Statement by Governor Daniels on Passage of Federal Health Care Bill

Statement

Date: March 22, 2010

"Our two best hopes for more jobs are investment and small business. The new 'health care' bill raises taxes drastically on both, and will harm our economic prospects badly. Hoosiers will also face higher state taxes as Medicaid rolls explode. It will raise by trillions the crushing debt we already are leaving young Americans; any claims to the contrary are worse than mistaken, they are knowingly fraudulent. In a life of optimism about America and its future, this morning I am as discouraged as I can remember being."

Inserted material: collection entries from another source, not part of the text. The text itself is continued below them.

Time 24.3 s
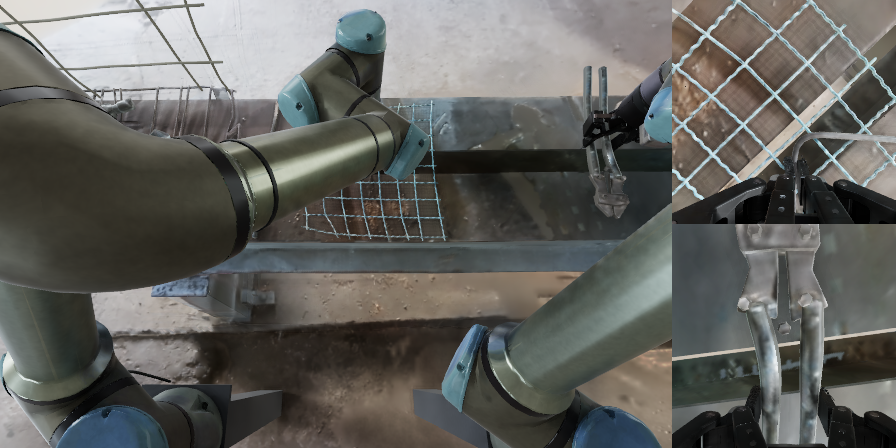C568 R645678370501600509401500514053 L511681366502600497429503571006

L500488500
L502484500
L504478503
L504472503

The governor discussed the bill's Indiana impact with reporters during a brief media availability this morning. Audio of the governor's comments can be found at this address: http://www.in.gov/gov/files/Audio/032210_Media_Availability.mp3

Indiana Impacts
Health Care Reform Facts

* Through a massive expansion of Medicaid, half a million (500,000) new Hoosiers would become eligible, costing Hoosier taxpayers billions more in state taxes. One in four Hoosiers would be on public assistance.
* The legislation mandates a costly increase in the Medicaid provider reimbursement rate to help ensure primary care doctors are available to care for this huge new influx of Medicaid patients. Unfortunately, after just two years, the state is left to pay for this costly new benefit.
* The Healthy Indiana Plan (HIP) would be eliminated as the new federal rules would force the 45,000 families who are currently covered into the Medicaid fee-for-service delivery model, losing the cost saving and quality advantages of consumer-driven health care.
* Many Hoosiers who currently have health insurance will pay higher premiums - the Congressional Budget Office estimates an average increase nationally of $2,100 for some families, and a study of the effects in Indiana showed premium increases ranging up to 78 percent. Premiums will continue to rise because the drivers of rising costs in the health care system are exacerbated rather than controlled by the legislation.
* A growing and job-creating life sciences sector in Indiana will be hit with huge new tax increases: at least $20 billion for the device manufacturers and $90 billion for pharmaceutical companies. These costs will be passed to consumers and will result in job losses in Indiana.
* A job killing tax of $2,000 per employee will be levied on many companies which cannot afford or choose not to provide coverage to their employees, including Indiana.
* The costs for this massive entitlement expansion are vastly and misleadingly understated: An honest estimate would show an addition of more than a trillion dollars to the national debt.